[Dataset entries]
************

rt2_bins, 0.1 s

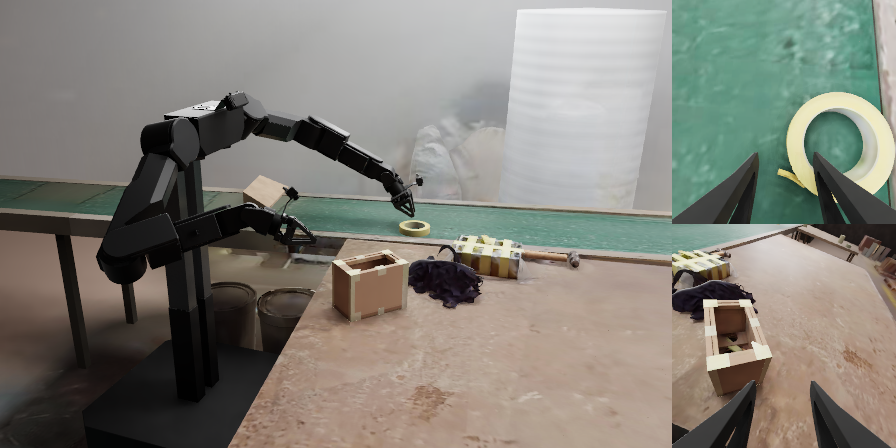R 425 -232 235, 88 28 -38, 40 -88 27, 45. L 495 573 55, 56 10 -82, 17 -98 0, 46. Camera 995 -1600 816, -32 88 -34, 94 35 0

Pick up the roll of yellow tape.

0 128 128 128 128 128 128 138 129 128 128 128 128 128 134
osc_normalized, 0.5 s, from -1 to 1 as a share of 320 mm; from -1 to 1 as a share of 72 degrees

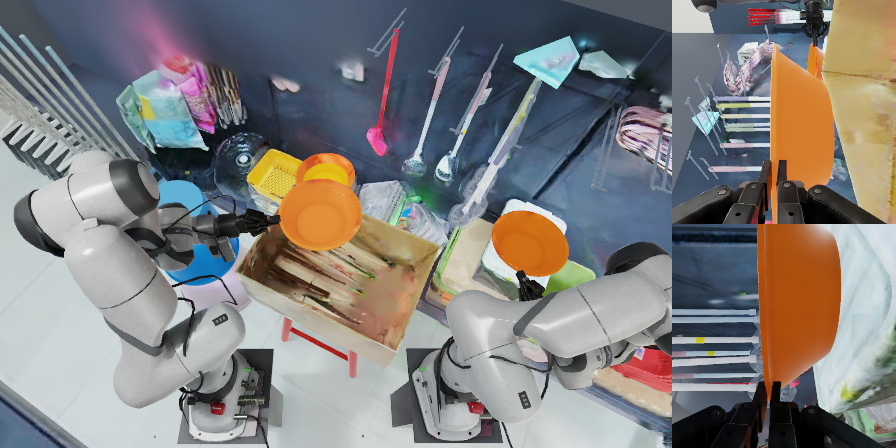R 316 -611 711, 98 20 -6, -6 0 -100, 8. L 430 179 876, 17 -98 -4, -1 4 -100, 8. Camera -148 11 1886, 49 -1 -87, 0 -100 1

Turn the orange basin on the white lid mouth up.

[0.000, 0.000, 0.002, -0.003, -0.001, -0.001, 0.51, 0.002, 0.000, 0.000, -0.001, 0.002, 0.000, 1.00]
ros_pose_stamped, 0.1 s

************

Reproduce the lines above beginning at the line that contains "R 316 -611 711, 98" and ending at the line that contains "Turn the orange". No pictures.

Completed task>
R 316 -611 711, 98 20 -6, -6 0 -100, 8. L 430 179 876, 17 -98 -4, -1 4 -100, 8. Camera -148 11 1886, 49 -1 -87, 0 -100 1

Turn the orange basin on the white lid mouth up.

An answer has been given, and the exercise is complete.